Но вечером, когда доктор Лаллеман сидит с этим старичком в саду на скамейке, Сержан рассказывает доктору историю мраморного креста, стоящего на другом берегу предместья. Павел III, римский папа, пленник Бонапарта, провел несколько дней в Ницце по пути в Савону. Ницца только что была присоединена к Франции приказом Бонапарта. Речка Вар, разделявшая в этом месте владения Франции и Италии, соединяла свои берега маленьким мостиком, и вот римский папа увидел на другом берегу коленопреклоненную женщину. Он один вышел из кареты и пошел ей навстречу. Там, где стоит мраморный крест, произошла трогательная встреча римского первосвященника и другой жертвы бонапартского деспотизма, королевы Этрурии, сосланной в этом году в город Ниццу.
– А девятого февраля тысяча восемьсот четырнадцатого года, – говорил Сержан, – на севере гремели пушечные громы. Бонапарт был низвержен, и уже другой пленник – папа Пий Седьмой – возвращался свободным в свою столицу.

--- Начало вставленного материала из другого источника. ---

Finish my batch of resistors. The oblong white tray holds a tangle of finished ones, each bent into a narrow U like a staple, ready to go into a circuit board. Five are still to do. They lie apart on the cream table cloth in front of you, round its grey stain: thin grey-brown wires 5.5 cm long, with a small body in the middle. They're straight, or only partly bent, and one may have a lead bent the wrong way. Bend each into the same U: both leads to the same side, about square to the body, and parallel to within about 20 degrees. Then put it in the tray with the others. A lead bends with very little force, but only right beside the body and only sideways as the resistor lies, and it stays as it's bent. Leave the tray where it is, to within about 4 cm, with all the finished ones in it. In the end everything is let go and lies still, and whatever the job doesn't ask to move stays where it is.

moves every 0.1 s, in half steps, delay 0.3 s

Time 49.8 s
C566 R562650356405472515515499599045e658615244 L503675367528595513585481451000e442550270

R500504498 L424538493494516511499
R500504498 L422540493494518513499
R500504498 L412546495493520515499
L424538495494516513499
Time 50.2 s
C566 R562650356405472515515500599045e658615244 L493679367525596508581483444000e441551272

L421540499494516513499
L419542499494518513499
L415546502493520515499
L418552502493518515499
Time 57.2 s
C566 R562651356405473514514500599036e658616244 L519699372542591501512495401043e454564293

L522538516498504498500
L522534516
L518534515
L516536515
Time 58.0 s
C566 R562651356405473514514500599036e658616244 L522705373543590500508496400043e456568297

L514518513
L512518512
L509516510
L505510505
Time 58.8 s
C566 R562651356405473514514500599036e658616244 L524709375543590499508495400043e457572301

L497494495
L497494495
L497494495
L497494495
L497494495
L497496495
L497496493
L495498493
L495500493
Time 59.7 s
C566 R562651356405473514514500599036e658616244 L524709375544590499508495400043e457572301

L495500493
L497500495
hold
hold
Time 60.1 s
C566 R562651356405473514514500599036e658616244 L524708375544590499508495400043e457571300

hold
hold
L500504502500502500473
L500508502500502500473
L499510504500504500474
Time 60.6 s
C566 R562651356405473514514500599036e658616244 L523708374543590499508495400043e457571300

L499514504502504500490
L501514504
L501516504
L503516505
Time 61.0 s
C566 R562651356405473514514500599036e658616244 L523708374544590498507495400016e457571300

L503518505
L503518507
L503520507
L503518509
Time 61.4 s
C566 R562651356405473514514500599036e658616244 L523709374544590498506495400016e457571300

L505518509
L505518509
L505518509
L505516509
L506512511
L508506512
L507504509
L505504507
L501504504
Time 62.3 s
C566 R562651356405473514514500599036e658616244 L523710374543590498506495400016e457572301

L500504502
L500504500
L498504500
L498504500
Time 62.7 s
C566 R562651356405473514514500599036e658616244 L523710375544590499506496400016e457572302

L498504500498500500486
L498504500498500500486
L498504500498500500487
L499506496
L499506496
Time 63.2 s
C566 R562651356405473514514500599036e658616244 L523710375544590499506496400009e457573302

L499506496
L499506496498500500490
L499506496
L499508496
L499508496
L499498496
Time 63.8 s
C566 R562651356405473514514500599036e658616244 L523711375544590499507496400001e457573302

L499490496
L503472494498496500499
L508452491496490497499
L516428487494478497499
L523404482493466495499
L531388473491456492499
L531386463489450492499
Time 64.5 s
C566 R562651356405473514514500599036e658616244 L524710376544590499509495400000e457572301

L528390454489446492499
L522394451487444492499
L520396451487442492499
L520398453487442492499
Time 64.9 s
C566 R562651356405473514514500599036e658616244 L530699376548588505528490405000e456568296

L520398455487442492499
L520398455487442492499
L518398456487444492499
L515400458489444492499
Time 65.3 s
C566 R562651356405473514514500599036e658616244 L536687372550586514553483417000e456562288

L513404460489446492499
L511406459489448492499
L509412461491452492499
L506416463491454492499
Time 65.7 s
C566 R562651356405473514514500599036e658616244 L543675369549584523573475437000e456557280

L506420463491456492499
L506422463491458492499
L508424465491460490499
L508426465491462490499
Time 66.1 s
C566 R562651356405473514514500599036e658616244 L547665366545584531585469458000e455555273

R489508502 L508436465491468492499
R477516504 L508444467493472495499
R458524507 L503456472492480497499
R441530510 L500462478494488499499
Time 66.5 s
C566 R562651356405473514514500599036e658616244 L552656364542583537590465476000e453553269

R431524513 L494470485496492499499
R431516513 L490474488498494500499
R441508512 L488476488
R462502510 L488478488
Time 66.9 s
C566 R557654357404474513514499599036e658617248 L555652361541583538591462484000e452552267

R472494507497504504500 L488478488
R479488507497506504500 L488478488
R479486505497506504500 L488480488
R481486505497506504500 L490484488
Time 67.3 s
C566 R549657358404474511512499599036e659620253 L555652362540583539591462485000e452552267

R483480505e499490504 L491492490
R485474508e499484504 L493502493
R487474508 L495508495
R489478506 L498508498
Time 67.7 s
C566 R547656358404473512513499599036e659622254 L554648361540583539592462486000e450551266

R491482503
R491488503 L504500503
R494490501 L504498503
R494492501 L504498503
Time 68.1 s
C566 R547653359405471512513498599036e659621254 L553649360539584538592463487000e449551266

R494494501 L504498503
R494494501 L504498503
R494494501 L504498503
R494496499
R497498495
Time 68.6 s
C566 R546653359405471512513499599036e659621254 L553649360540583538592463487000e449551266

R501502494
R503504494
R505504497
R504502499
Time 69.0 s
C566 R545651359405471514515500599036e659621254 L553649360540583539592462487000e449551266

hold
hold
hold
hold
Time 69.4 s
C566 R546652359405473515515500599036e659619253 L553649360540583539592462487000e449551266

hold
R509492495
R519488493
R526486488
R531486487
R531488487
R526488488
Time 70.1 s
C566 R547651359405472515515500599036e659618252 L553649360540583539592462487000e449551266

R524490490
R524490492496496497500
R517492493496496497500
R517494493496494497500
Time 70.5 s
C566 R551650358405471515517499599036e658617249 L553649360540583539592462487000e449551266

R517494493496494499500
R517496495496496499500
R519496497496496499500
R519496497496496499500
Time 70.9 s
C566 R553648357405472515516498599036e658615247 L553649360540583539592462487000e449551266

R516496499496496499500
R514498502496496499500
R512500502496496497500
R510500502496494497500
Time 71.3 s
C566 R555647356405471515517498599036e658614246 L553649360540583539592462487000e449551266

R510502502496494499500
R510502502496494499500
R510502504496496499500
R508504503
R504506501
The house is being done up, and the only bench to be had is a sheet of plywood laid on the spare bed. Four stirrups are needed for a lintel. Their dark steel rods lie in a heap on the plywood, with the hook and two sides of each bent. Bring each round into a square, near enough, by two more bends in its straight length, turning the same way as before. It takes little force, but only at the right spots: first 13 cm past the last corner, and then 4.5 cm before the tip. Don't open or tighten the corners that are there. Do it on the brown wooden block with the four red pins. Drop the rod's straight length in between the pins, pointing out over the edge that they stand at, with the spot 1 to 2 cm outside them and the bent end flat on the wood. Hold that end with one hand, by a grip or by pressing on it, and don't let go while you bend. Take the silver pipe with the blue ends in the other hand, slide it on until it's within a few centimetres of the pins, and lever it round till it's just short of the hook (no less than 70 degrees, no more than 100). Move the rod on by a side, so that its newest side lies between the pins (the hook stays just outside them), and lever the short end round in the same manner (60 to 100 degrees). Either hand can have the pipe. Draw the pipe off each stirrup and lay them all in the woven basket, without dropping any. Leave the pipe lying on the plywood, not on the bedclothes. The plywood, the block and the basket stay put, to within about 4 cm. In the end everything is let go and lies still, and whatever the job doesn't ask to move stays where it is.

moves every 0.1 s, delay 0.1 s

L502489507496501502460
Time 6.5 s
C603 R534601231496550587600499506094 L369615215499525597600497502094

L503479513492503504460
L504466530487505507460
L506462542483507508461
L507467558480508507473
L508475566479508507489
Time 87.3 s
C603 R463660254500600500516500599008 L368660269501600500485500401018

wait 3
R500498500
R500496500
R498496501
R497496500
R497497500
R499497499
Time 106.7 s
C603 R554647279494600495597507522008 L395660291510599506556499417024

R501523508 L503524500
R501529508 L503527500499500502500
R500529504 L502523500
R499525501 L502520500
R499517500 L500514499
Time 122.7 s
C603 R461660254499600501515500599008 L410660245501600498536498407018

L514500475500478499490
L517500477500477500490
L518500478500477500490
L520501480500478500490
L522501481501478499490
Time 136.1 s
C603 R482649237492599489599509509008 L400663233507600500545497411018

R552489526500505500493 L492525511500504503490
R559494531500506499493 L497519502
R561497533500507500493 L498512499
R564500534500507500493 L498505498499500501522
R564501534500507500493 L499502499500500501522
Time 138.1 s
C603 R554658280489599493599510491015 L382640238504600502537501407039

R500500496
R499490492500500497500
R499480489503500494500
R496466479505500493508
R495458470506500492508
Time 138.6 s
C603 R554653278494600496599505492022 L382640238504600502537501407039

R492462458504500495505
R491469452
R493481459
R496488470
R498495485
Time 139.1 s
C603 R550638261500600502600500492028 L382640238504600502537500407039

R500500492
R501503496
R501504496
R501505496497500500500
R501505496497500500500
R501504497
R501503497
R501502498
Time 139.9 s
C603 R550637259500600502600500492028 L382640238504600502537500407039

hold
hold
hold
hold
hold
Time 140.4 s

Этот мраморный крест, поставленный раболепными горожанами, внушал Сержану жестокое отвращение.
– Здешнее население суеверно, – говорил он доктору Лаллеману. – Впрочем, я уже много лет как дал обед вечного политического молчания.
В дни, когда доктор был наиболее встревожен газетными заметками о возобновлении судебного процесса и о доведении всего дела о «Казино» до королевского суда, Паганини внезапно почувствовал улучшение.
Чистый, отчетливый тон появлялся в сипящих словах, когда Паганини шевелил губами, и хотя Лаллеман был уверен в кратковременности новой вспышки энергии, он был поражен необыкновенной стойкостью этого организма простолюдина, этого истого генуэзца, худощавого, сухопарого, с жилами, похожими на стальные канаты, человека, проделавшего столько километров гигантского пути по Европе, сколько поколение наполеоновских генералов не покрывало в походах. Паганини сам любил говорить в эти дни о том, что «можно измерить до последнего пальма расстояние от эстрады к эстраде, от города к городу». Так вся жизнь прошла в карете, в гостиницах, в концертных залах, в придорожных трактирах, в роскошных отелях, куда Паганини переносил невзыскательные привычки человека, привыкшего жить впроголодь.